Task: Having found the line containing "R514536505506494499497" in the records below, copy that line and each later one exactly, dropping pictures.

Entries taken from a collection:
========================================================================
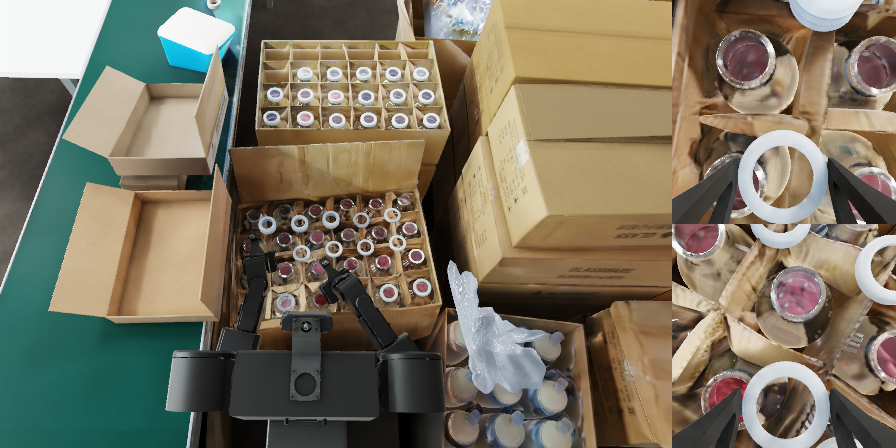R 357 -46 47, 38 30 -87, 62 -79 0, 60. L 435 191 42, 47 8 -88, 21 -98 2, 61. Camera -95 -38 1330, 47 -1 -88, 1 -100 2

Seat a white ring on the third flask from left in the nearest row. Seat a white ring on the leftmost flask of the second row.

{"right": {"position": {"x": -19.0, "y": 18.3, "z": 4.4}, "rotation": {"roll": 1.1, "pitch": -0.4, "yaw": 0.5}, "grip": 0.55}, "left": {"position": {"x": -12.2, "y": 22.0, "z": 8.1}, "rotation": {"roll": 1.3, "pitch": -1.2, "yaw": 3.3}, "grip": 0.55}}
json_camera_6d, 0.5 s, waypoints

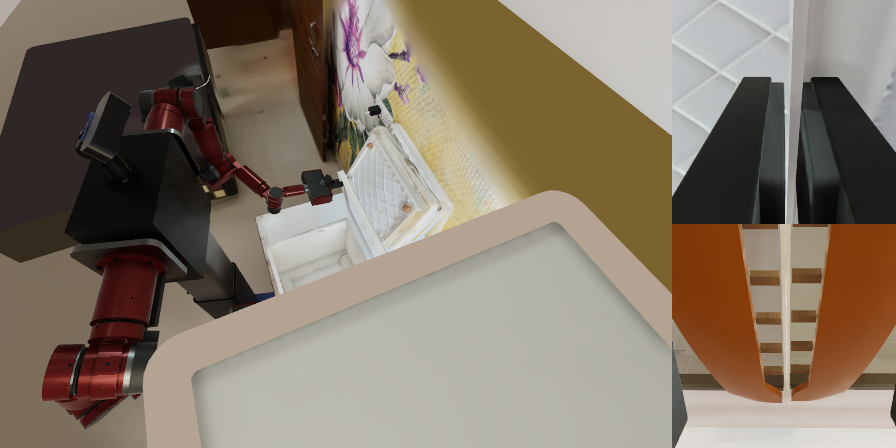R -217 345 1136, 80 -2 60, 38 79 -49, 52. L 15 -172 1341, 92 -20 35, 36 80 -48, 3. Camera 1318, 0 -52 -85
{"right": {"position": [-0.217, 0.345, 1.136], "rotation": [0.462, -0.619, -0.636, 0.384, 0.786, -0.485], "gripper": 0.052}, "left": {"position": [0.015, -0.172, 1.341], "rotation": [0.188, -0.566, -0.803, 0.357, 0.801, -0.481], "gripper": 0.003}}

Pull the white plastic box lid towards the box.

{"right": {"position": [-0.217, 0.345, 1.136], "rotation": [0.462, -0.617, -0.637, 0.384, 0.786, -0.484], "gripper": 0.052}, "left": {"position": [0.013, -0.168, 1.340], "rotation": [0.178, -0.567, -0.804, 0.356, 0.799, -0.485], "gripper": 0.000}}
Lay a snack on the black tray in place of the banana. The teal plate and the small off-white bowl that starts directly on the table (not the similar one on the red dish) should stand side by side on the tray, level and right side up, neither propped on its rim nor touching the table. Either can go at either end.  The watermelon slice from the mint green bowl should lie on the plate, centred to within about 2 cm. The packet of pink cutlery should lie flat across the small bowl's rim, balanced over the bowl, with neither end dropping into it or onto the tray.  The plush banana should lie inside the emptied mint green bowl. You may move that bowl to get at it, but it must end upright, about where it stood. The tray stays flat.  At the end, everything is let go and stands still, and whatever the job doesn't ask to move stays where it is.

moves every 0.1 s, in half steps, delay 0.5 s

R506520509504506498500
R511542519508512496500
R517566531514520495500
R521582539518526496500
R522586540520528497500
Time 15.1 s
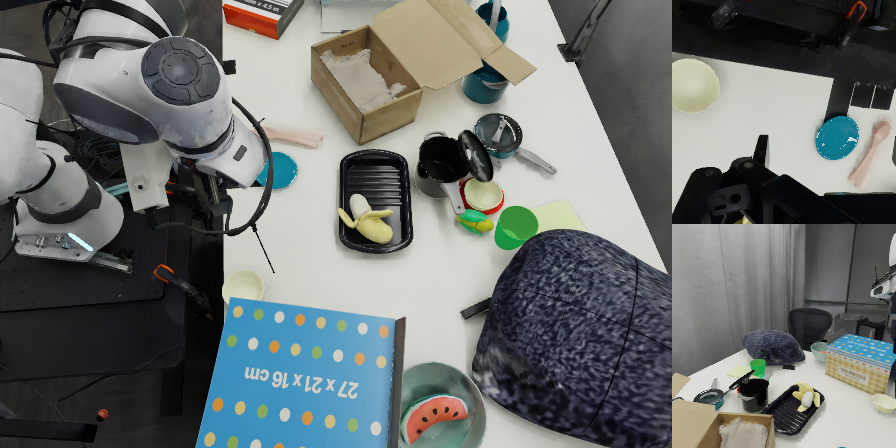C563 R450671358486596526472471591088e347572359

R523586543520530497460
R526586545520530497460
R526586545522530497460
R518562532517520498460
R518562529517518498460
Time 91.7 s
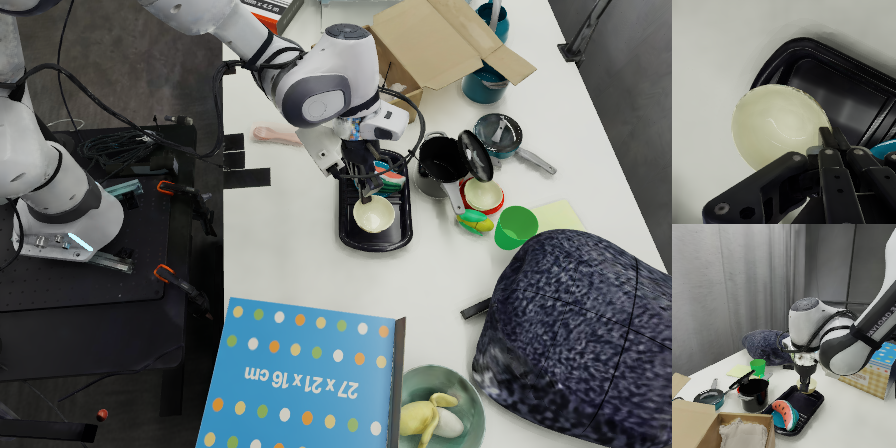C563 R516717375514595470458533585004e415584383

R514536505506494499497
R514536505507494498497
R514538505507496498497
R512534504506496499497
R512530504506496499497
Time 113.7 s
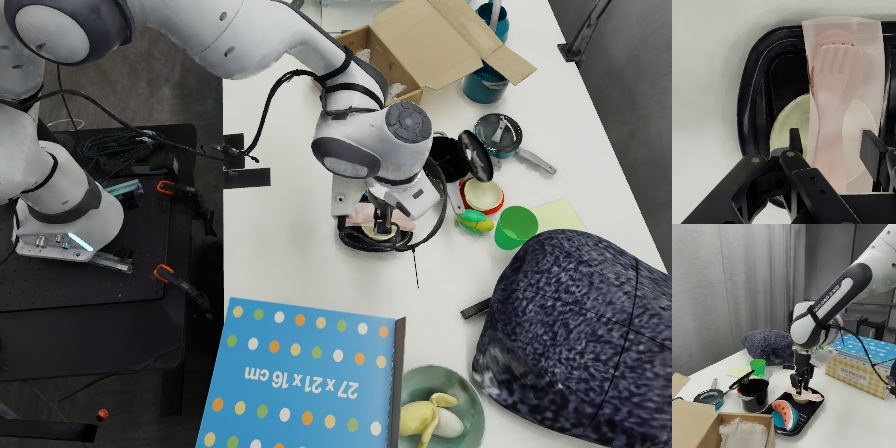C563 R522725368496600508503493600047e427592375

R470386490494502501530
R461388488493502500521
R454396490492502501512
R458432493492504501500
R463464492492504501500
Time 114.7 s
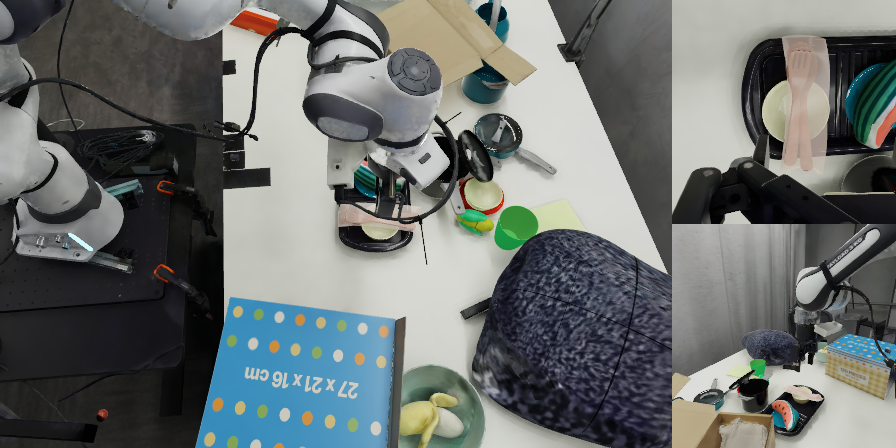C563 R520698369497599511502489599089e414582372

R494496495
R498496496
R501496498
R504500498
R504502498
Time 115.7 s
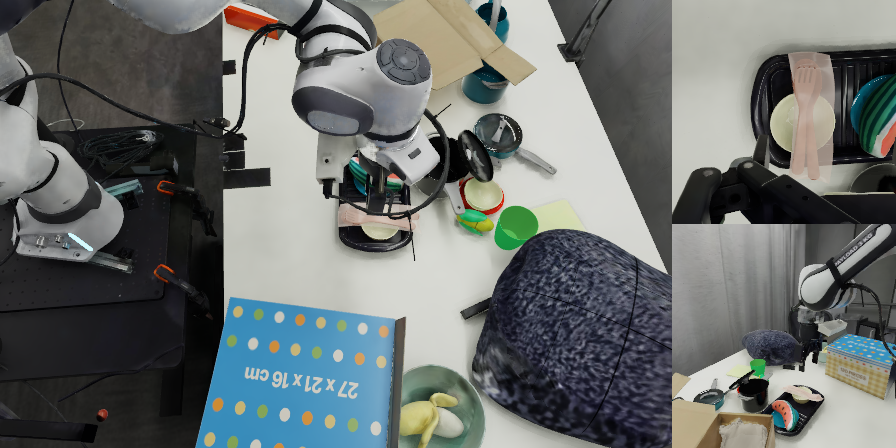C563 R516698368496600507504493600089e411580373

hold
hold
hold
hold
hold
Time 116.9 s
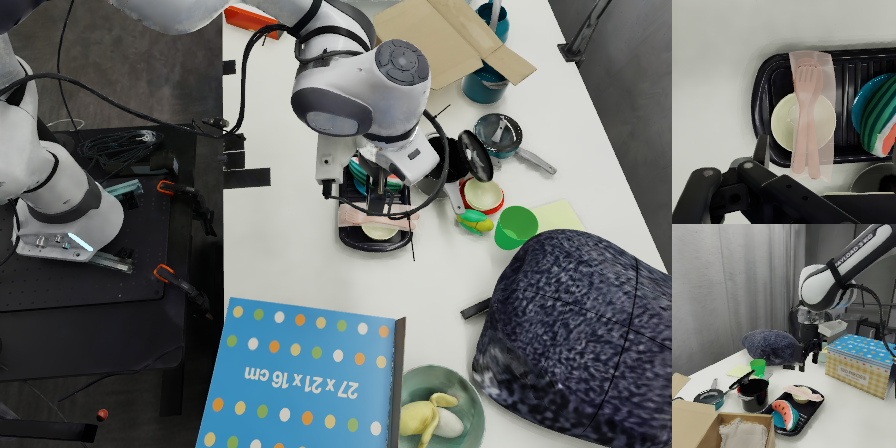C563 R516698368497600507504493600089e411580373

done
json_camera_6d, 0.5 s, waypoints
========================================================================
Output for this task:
R514536505506494499497
R514536505507494498497
R514538505507496498497
R512534504506496499497
R512530504506496499497
Time 113.7 s
C563 R522725368496600508503493600047e427592375

R470386490494502501530
R461388488493502500521
R454396490492502501512
R458432493492504501500
R463464492492504501500
Time 114.7 s
C563 R520698369497599511502489599089e414582372

R494496495
R498496496
R501496498
R504500498
R504502498
Time 115.7 s
C563 R516698368496600507504493600089e411580373

hold
hold
hold
hold
hold
Time 116.9 s
C563 R516698368497600507504493600089e411580373

done
json_camera_6d, 0.5 s, waypoints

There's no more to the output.